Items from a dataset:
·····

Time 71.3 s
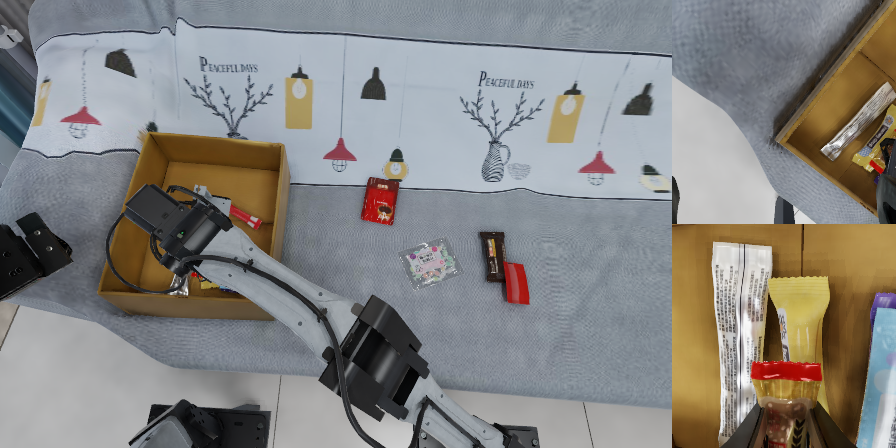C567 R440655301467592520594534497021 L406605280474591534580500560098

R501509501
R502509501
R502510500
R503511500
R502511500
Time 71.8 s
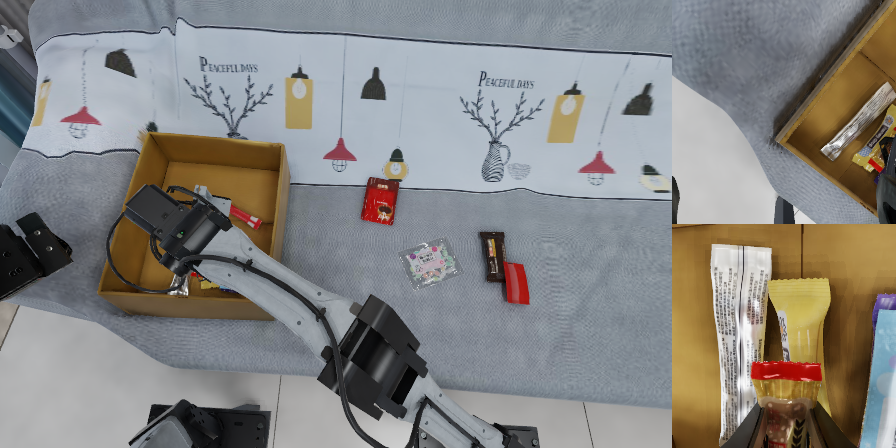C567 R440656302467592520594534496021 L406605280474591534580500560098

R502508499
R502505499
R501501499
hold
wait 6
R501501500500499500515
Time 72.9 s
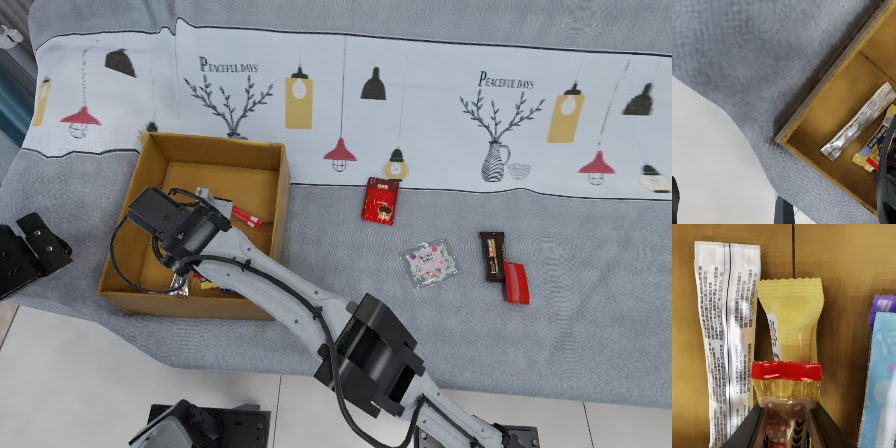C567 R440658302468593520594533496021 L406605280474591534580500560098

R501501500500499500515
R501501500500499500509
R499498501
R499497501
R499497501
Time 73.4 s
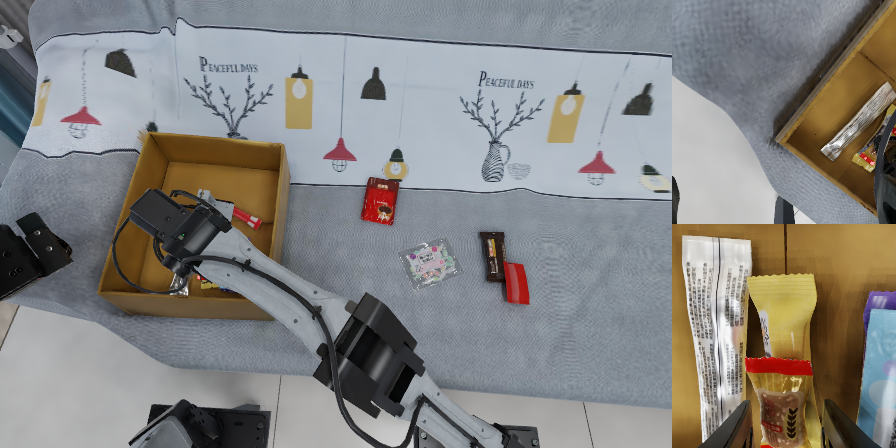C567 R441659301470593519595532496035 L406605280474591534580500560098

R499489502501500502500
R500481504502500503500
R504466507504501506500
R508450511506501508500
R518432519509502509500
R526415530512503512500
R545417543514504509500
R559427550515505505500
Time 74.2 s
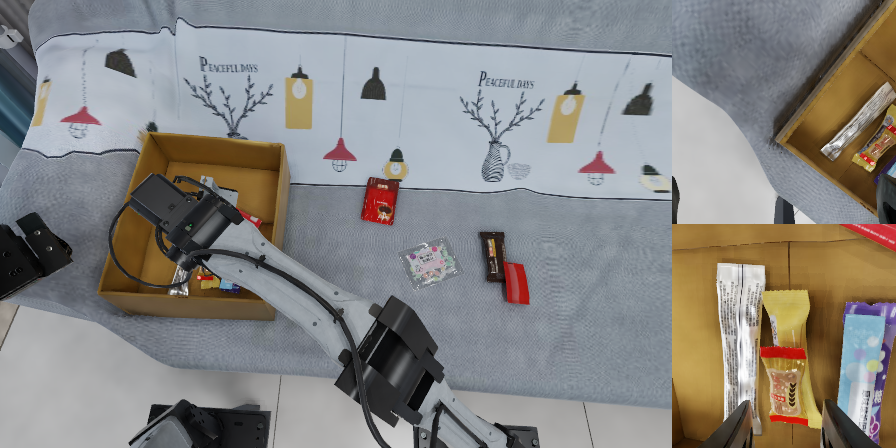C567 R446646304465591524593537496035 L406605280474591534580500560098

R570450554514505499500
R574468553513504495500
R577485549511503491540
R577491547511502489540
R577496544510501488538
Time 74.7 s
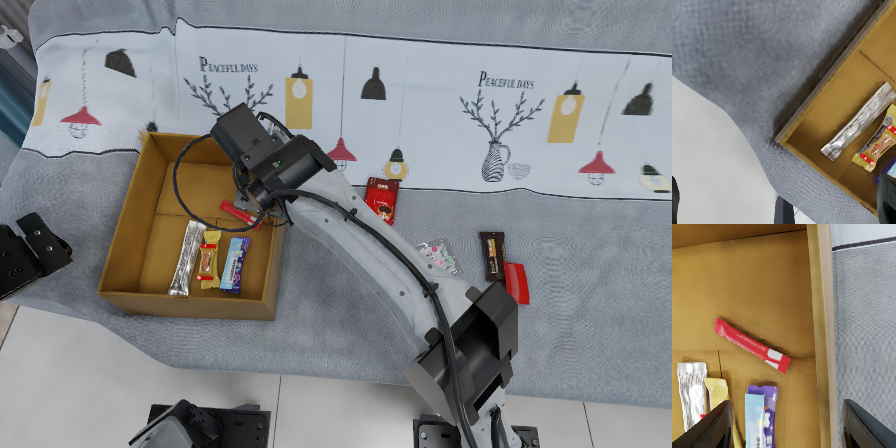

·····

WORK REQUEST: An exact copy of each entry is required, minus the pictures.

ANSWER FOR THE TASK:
Time 71.3 s
C567 R440655301467592520594534497021 L406605280474591534580500560098

R501509501
R502509501
R502510500
R503511500
R502511500
Time 71.8 s
C567 R440656302467592520594534496021 L406605280474591534580500560098

R502508499
R502505499
R501501499
hold
wait 6
R501501500500499500515
Time 72.9 s
C567 R440658302468593520594533496021 L406605280474591534580500560098

R501501500500499500515
R501501500500499500509
R499498501
R499497501
R499497501
Time 73.4 s
C567 R441659301470593519595532496035 L406605280474591534580500560098

R499489502501500502500
R500481504502500503500
R504466507504501506500
R508450511506501508500
R518432519509502509500
R526415530512503512500
R545417543514504509500
R559427550515505505500
Time 74.2 s
C567 R446646304465591524593537496035 L406605280474591534580500560098

R570450554514505499500
R574468553513504495500
R577485549511503491540
R577491547511502489540
R577496544510501488538
Time 74.7 s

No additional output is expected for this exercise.